Abstract: Etiology and Perceived Meaning of Substance Use Among Gang-Affiliated Refugee Youth in Urban Kenya (Society for Social Work and Research 26th Annual Conference - Social Work Science for Racial, Social, and Political Justice)

608P Etiology and Perceived Meaning of Substance Use Among Gang-Affiliated Refugee Youth in Urban Kenya

Schedule:
Sunday, January 16, 2022
Marquis BR Salon 6, ML 2 (Marriott Marquis Washington, DC)
* noted as presenting author
Nicole George, MSW, Doctoral Student, Virginia Commonwealth University, Richmond, VA
Hyojin Im, PhD, Associate Professor, Virginia Commonwealth University, Richmond, VA
Background & Purpose: Refugee youth who have experienced prolonged exposure to cumulative traumas before and during forced migration are at high risk of developing mental and behavioral health issues. Living in resource-poor and highly adverse circumstances, some refugee youth displaced in urban settings use substances as a means to cope with negative consequences of trauma and concurrent challenges. Specifically, among vulnerable or high-risk youths identifying as victims or perpetrators of community violence, substance use has become part of their daily routines, a mechanism for survival, and holds cultural significance behind its use.
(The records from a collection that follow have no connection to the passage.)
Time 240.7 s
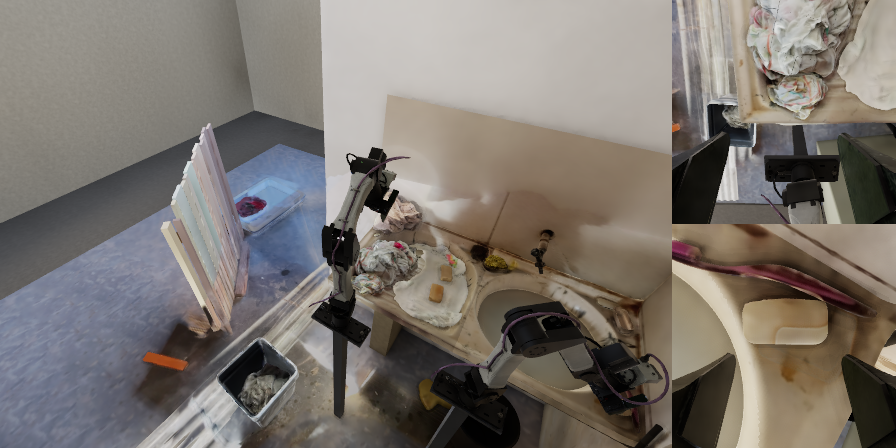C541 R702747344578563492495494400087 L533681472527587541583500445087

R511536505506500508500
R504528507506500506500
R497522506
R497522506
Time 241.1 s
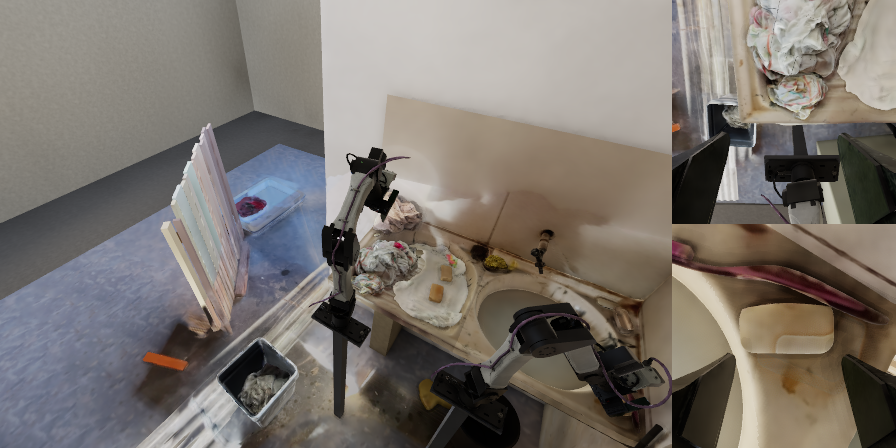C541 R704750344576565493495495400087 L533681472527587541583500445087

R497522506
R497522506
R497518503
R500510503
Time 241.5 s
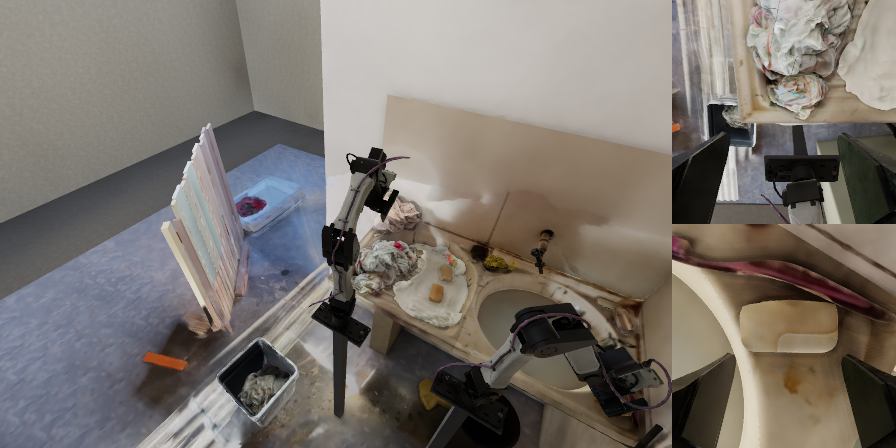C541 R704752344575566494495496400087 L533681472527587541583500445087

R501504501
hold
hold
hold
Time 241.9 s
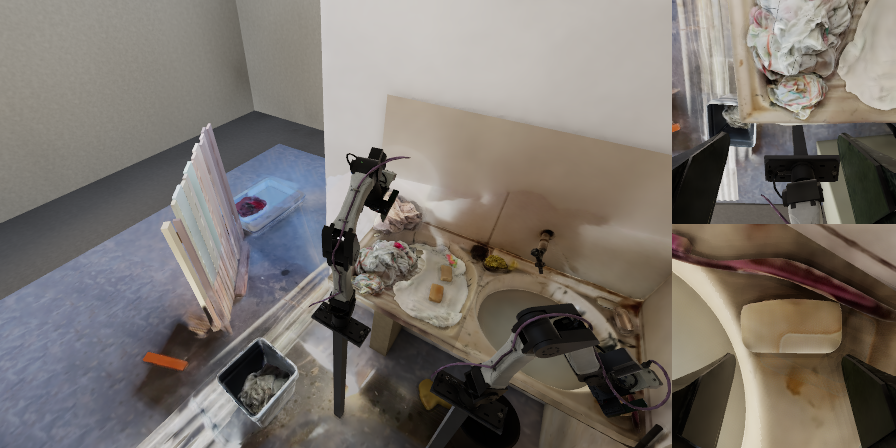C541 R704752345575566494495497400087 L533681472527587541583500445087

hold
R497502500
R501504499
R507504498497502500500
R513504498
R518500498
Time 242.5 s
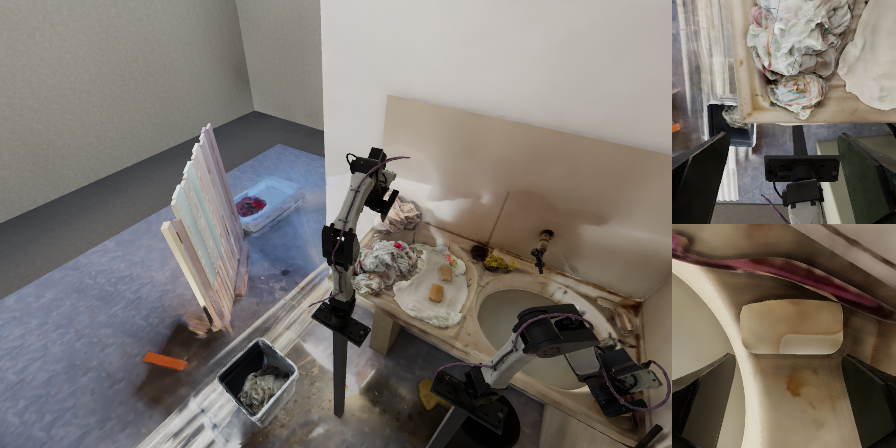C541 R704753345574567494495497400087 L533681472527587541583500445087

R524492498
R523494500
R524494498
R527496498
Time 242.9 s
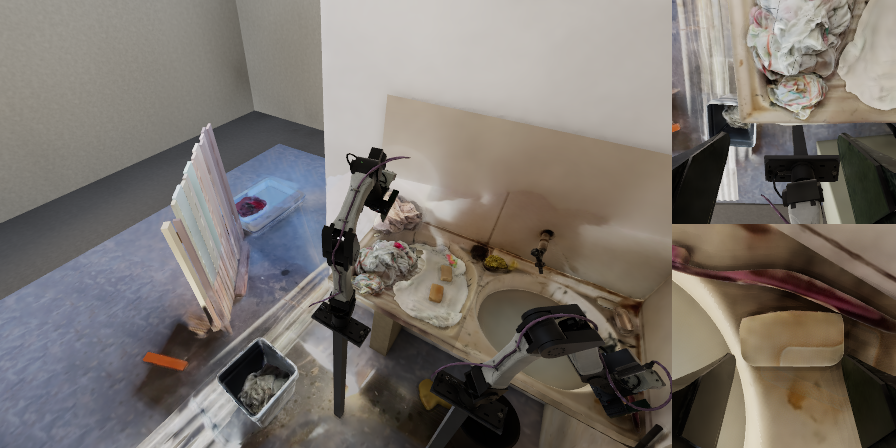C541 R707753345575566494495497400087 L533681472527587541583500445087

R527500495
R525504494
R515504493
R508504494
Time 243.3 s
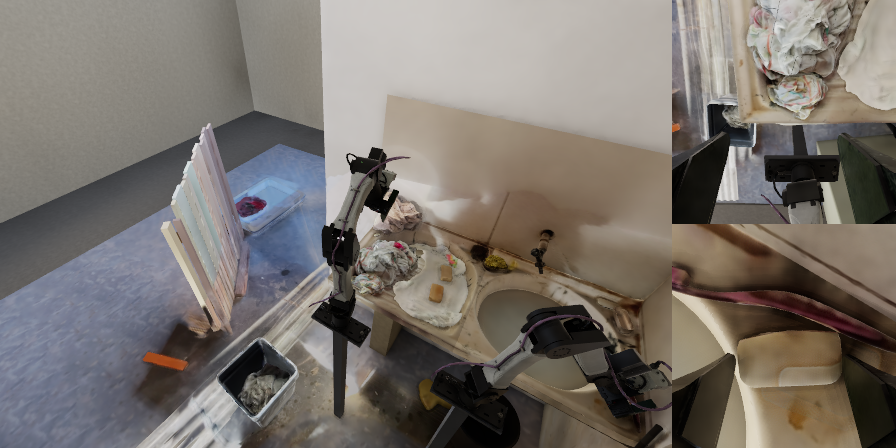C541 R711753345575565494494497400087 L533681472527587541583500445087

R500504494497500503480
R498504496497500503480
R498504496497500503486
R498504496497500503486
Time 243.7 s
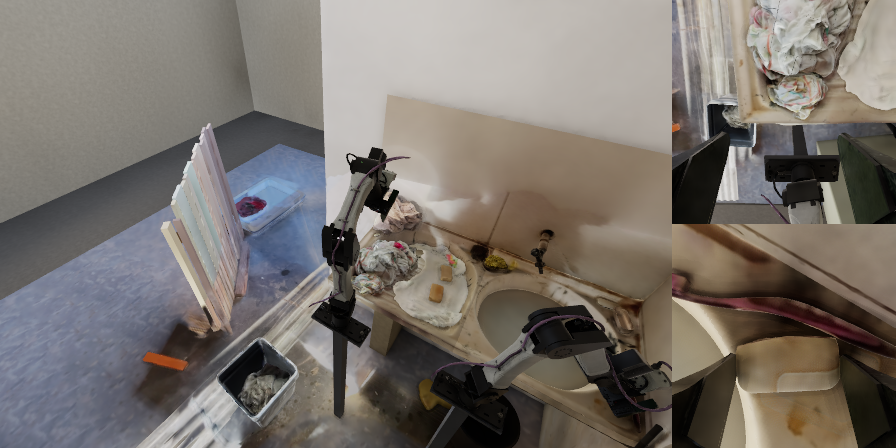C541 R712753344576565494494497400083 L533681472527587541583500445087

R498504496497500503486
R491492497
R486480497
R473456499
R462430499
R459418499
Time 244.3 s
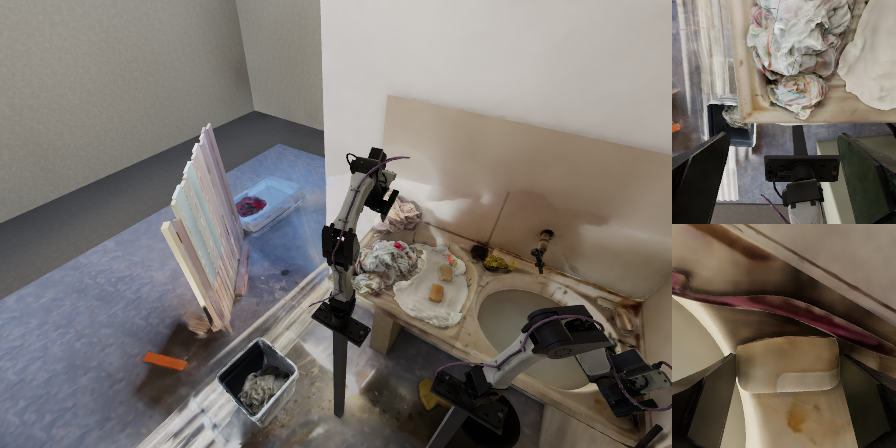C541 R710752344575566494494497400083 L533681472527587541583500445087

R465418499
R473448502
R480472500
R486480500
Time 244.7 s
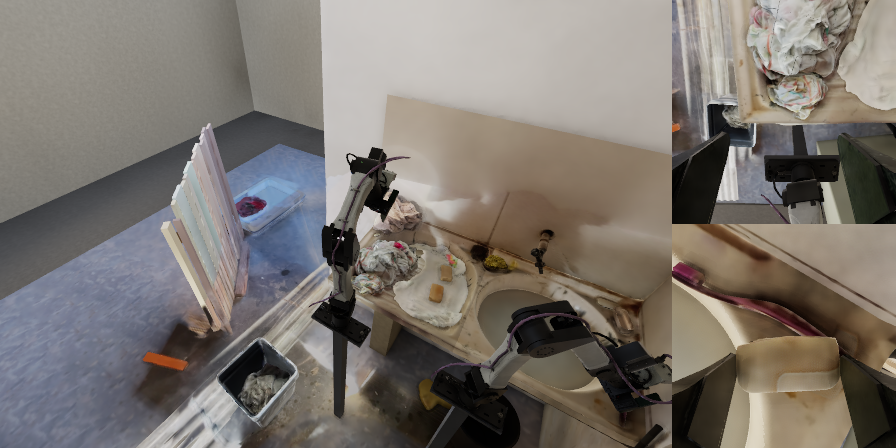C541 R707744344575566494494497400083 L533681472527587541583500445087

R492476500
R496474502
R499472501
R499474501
This study aims to explore underlying causes of substance use and their meaning in the context of forced migration and refugee traumas within the Somali refugee community in low-resource urban settings.
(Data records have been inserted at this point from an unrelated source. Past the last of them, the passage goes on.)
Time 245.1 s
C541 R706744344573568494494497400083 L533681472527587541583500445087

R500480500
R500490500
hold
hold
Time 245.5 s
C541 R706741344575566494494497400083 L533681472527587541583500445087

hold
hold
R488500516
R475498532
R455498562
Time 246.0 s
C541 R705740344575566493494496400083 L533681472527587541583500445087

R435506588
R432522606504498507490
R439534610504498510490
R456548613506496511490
Methods: The study was conducted in Eastleigh, a Somali-populated community in urban Kenya. Using a chain-referral sampling method, the research team identified and recruited a total of 20 gang-affiliated Somali refugee youth (14 males and 6 females), whose ages range from 17 to 29 (M=21.94, SD= 2.97). We conducted in-depth individual interviews with a semi-structured interview guide to explore the meaning and causes as well as the patterns of substance use in the context of refugee traumas and gang-group activities. Researchers matched interviewer and interviewee by gender due to gender-specific and sensitive topics and one male and one female multilingual Somali youth leaders conducted interviews in either Somali or English /Sheng (a Swahili and English-based cant) and transcribed them word by word into English. A hybrid thematic analysis that combines an inductive coding and a priori template was utilized for qualitative data analysis.

Results: Findings showed that all gang-affiliated refugee youth utilized a variety of substances such as khat or miraa, cigarettes, shisha, and alcohol are utilized, either solely or combined. Our analysis revealed a few overarching themes that highlight a pathway to substance use, which includes: 1) searching for protection; 2) coping with past and current trauma; 3) stuck in substance use; and 4) vicious cycle of trauma. Substance use is a way to build bonding with peers while involving in culturally and socially deviant behaviors to show their frustration, anger and resistance to the community that failed to provide protection and basic necessities. Substance use became a means for survival as well as an immediate reliever of psychological pains and anxiety when these youth deal with haunting memories from past traumas to current adversities as the perpetrator as well as victim of social conflicts and community violence.

Conclusion: Findings revealed how cumulative traumas have created the vicious cycle of violence and substance use as means to cope with painful memories and unmet needs through gang affiliation. Our results provide further insight to the shifted meaning of substance use in the Somali community as social structures and support systems collapsed due to war and prolonged displacement. This study provides practitioners and policy makers with further insights on coping mechanisms of vulnerable refugee youth and implications for contextually-relevant interventions to build community resilience and coping resources.